Ideally you should generate WebP files from the best quality source files available. Converting poor JPEGs to WebP is not very efficient as you lose in quality twice.
Summarizing all the information on the four formats JPEG, PNG, AVIF and WebP and comparing and quantifying the strengths and weaknesses as presented in the previous section, we obtained the following table.
Note: star rating is based on general opinion and may vary for specific use cases.
Below are some of the key points to consider when referring to this table.
- Compression for photographic and non-photographic images may differ further based on the fidelity (quality) of the images. We have indicated an overall score here.
- You should choose the chroma subsampling and quality settings according to the purpose of the images. Low and medium fidelity images can be acceptable in most scenarios on the web, such as for news, social media, and e-commerce. Image, film or photography storage websites require high fidelity images.
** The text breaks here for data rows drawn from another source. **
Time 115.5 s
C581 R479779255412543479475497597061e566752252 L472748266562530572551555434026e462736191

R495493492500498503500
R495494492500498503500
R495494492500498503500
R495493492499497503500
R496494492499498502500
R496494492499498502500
You should test the actual compression savings for high fidelity before converting to another format.
- Lack of support and speed for progressive decoding could be a problem for encoding / decoding AVIF files. For websites with medium-sized images, the byte savings due to compression can compensate for the speed and lack of progressive decoding as images download quickly.
- When comparing the compression offered by image formats, compare file sizes with same DSSIM .
- The quality setting used during encoding does not have to be the same for different formats to produce the same image quality. A JPEG encoded with a quality setting of 60 can be similar to an AVIF with a quality setting of 50 and a WebP with a quality setting of 65, as suggested by this post .
- Extensive studies are still needed to measure the actual impact on the LCP when comparing formats.
- We have not included other formats such as JPEG XL and HEIC in this comparison. JPEG XL is still in a relatively nascent stage and only Apple devices support HEIC (while Safari does not). Royalty and license fees further complicate HEIC support.
AVIF checks most of the boxes in general, and WebP has better support and better compression than JPEG or PNG. Therefore, you should undoubtedly consider WebP support when optimizing images on your website. Evaluating AVIF if it meets your requirements and introducing it as a progressive improvement could provide value as the format is adopted across different browsers and platforms. With quality comparison tools and improved encoding speeds, using AVIF would eventually become easier.